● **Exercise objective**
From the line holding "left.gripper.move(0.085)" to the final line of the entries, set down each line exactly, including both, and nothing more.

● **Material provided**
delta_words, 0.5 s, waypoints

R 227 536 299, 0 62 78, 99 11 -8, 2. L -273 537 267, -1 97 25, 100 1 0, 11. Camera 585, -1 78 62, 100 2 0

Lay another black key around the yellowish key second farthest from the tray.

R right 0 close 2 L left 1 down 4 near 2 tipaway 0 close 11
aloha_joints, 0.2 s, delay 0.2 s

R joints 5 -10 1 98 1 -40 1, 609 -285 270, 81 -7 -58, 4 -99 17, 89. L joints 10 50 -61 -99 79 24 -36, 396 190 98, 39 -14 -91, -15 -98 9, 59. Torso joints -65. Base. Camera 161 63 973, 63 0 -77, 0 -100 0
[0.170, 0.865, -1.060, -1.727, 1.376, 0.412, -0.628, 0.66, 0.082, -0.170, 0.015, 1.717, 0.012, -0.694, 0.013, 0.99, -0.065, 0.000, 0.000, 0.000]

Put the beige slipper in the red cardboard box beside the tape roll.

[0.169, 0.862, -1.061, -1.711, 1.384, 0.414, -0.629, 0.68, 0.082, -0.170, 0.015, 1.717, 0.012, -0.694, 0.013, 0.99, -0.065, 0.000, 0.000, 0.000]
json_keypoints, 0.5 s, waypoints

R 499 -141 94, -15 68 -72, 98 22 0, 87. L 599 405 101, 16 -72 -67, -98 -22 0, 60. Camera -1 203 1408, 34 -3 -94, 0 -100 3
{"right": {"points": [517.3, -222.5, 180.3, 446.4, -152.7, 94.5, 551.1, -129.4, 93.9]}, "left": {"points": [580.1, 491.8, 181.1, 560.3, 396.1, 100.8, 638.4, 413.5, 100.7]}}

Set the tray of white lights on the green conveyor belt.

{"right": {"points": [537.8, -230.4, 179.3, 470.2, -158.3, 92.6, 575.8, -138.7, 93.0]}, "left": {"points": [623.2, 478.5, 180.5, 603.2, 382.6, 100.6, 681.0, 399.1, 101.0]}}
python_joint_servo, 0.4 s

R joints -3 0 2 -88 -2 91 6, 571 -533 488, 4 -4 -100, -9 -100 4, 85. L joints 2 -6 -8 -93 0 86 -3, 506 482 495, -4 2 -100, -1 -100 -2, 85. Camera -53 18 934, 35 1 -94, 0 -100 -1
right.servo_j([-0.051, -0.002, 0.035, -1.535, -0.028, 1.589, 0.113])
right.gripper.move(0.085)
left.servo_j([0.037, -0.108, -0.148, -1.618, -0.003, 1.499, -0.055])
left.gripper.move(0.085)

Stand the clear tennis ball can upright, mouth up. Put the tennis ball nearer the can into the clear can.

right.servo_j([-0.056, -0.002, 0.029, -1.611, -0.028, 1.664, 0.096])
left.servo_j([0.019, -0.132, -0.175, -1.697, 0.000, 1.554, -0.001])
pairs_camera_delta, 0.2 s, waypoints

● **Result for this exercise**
left.gripper.move(0.085)

Stand the clear tennis ball can upright, mouth up. Put the tennis ball nearer the can into the clear can.

right.servo_j([-0.056, -0.002, 0.029, -1.611, -0.028, 1.664, 0.096])
left.servo_j([0.019, -0.132, -0.175, -1.697, 0.000, 1.554, -0.001])
pairs_camera_delta, 0.2 s, waypoints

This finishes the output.